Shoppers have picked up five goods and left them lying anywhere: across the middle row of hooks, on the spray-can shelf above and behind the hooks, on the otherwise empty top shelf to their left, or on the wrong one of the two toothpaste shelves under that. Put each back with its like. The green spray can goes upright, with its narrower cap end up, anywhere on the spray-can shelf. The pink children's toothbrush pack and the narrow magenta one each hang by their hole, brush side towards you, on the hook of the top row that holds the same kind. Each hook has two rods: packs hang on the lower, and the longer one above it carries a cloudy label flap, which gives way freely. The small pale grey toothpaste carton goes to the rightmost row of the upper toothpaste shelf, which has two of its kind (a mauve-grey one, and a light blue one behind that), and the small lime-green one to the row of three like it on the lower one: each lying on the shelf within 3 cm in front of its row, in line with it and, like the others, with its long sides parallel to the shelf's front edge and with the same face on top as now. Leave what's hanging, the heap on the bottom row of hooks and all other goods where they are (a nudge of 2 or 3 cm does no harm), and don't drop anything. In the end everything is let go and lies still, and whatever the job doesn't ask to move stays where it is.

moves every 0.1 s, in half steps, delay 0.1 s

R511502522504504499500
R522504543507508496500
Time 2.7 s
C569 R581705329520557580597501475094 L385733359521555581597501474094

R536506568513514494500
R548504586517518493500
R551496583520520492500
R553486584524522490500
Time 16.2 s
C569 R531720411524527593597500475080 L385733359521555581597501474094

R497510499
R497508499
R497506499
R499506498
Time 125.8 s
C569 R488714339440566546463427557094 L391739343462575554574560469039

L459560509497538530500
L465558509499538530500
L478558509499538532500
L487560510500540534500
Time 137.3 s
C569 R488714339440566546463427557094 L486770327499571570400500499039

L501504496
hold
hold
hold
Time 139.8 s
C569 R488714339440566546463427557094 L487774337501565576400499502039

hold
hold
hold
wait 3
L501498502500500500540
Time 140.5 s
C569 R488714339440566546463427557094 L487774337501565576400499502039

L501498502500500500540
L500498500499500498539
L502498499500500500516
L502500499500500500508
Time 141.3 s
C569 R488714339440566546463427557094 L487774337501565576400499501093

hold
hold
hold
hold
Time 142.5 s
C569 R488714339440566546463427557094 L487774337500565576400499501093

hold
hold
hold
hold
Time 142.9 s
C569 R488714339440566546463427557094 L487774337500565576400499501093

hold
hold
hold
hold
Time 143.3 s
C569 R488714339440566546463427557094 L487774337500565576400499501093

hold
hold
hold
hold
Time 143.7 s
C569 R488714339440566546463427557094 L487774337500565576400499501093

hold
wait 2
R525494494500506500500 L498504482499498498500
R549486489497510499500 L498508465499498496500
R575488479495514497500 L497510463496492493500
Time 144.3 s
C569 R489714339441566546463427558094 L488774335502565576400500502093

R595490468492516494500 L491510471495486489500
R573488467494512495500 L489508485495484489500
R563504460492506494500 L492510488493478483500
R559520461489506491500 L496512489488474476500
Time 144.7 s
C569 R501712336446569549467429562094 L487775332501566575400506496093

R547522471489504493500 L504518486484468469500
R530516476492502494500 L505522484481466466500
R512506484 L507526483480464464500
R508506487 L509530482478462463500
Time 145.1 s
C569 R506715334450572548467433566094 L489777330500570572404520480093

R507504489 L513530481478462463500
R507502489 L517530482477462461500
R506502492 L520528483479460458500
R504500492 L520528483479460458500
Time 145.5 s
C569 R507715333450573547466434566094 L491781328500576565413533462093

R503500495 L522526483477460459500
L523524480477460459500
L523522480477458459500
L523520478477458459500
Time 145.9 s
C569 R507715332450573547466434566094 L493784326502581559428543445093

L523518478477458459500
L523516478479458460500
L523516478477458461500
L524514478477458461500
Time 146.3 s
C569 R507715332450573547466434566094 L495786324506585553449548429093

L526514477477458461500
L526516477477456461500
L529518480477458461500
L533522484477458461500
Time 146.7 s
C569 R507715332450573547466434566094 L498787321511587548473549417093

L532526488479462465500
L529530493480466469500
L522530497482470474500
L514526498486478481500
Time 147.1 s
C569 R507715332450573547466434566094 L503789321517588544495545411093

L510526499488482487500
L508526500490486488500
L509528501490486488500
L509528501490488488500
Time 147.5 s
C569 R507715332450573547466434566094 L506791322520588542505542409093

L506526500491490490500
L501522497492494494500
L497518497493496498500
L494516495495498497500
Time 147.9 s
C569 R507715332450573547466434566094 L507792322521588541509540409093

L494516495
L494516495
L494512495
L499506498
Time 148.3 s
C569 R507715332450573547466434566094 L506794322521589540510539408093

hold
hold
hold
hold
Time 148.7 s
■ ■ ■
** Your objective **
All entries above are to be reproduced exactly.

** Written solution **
Shoppers have picked up five goods and left them lying anywhere: across the middle row of hooks, on the spray-can shelf above and behind the hooks, on the otherwise empty top shelf to their left, or on the wrong one of the two toothpaste shelves under that. Put each back with its like. The green spray can goes upright, with its narrower cap end up, anywhere on the spray-can shelf. The pink children's toothbrush pack and the narrow magenta one each hang by their hole, brush side towards you, on the hook of the top row that holds the same kind. Each hook has two rods: packs hang on the lower, and the longer one above it carries a cloudy label flap, which gives way freely. The small pale grey toothpaste carton goes to the rightmost row of the upper toothpaste shelf, which has two of its kind (a mauve-grey one, and a light blue one behind that), and the small lime-green one to the row of three like it on the lower one: each lying on the shelf within 3 cm in front of its row, in line with it and, like the others, with its long sides parallel to the shelf's front edge and with the same face on top as now. Leave what's hanging, the heap on the bottom row of hooks and all other goods where they are (a nudge of 2 or 3 cm does no harm), and don't drop anything. In the end everything is let go and lies still, and whatever the job doesn't ask to move stays where it is.

moves every 0.1 s, in half steps, delay 0.1 s

R511502522504504499500
R522504543507508496500
Time 2.7 s
C569 R581705329520557580597501475094 L385733359521555581597501474094

R536506568513514494500
R548504586517518493500
R551496583520520492500
R553486584524522490500
Time 16.2 s
C569 R531720411524527593597500475080 L385733359521555581597501474094

R497510499
R497508499
R497506499
R499506498
Time 125.8 s
C569 R488714339440566546463427557094 L391739343462575554574560469039

L459560509497538530500
L465558509499538530500
L478558509499538532500
L487560510500540534500
Time 137.3 s
C569 R488714339440566546463427557094 L486770327499571570400500499039

L501504496
hold
hold
hold
Time 139.8 s
C569 R488714339440566546463427557094 L487774337501565576400499502039

hold
hold
hold
wait 3
L501498502500500500540
Time 140.5 s
C569 R488714339440566546463427557094 L487774337501565576400499502039

L501498502500500500540
L500498500499500498539
L502498499500500500516
L502500499500500500508
Time 141.3 s
C569 R488714339440566546463427557094 L487774337501565576400499501093

hold
hold
hold
hold
Time 142.5 s
C569 R488714339440566546463427557094 L487774337500565576400499501093

hold
hold
hold
hold
Time 142.9 s
C569 R488714339440566546463427557094 L487774337500565576400499501093

hold
hold
hold
hold
Time 143.3 s
C569 R488714339440566546463427557094 L487774337500565576400499501093

hold
hold
hold
hold
Time 143.7 s
C569 R488714339440566546463427557094 L487774337500565576400499501093

hold
wait 2
R525494494500506500500 L498504482499498498500
R549486489497510499500 L498508465499498496500
R575488479495514497500 L497510463496492493500
Time 144.3 s
C569 R489714339441566546463427558094 L488774335502565576400500502093

R595490468492516494500 L491510471495486489500
R573488467494512495500 L489508485495484489500
R563504460492506494500 L492510488493478483500
R559520461489506491500 L496512489488474476500
Time 144.7 s
C569 R501712336446569549467429562094 L487775332501566575400506496093

R547522471489504493500 L504518486484468469500
R530516476492502494500 L505522484481466466500
R512506484 L507526483480464464500
R508506487 L509530482478462463500
Time 145.1 s
C569 R506715334450572548467433566094 L489777330500570572404520480093

R507504489 L513530481478462463500
R507502489 L517530482477462461500
R506502492 L520528483479460458500
R504500492 L520528483479460458500
Time 145.5 s
C569 R507715333450573547466434566094 L491781328500576565413533462093

R503500495 L522526483477460459500
L523524480477460459500
L523522480477458459500
L523520478477458459500
Time 145.9 s
C569 R507715332450573547466434566094 L493784326502581559428543445093

L523518478477458459500
L523516478479458460500
L523516478477458461500
L524514478477458461500
Time 146.3 s
C569 R507715332450573547466434566094 L495786324506585553449548429093

L526514477477458461500
L526516477477456461500
L529518480477458461500
L533522484477458461500
Time 146.7 s
C569 R507715332450573547466434566094 L498787321511587548473549417093

L532526488479462465500
L529530493480466469500
L522530497482470474500
L514526498486478481500
Time 147.1 s
C569 R507715332450573547466434566094 L503789321517588544495545411093

L510526499488482487500
L508526500490486488500
L509528501490486488500
L509528501490488488500
Time 147.5 s
C569 R507715332450573547466434566094 L506791322520588542505542409093

L506526500491490490500
L501522497492494494500
L497518497493496498500
L494516495495498497500
Time 147.9 s
C569 R507715332450573547466434566094 L507792322521588541509540409093

L494516495
L494516495
L494512495
L499506498
Time 148.3 s
C569 R507715332450573547466434566094 L506794322521589540510539408093

hold
hold
hold
hold
Time 148.7 s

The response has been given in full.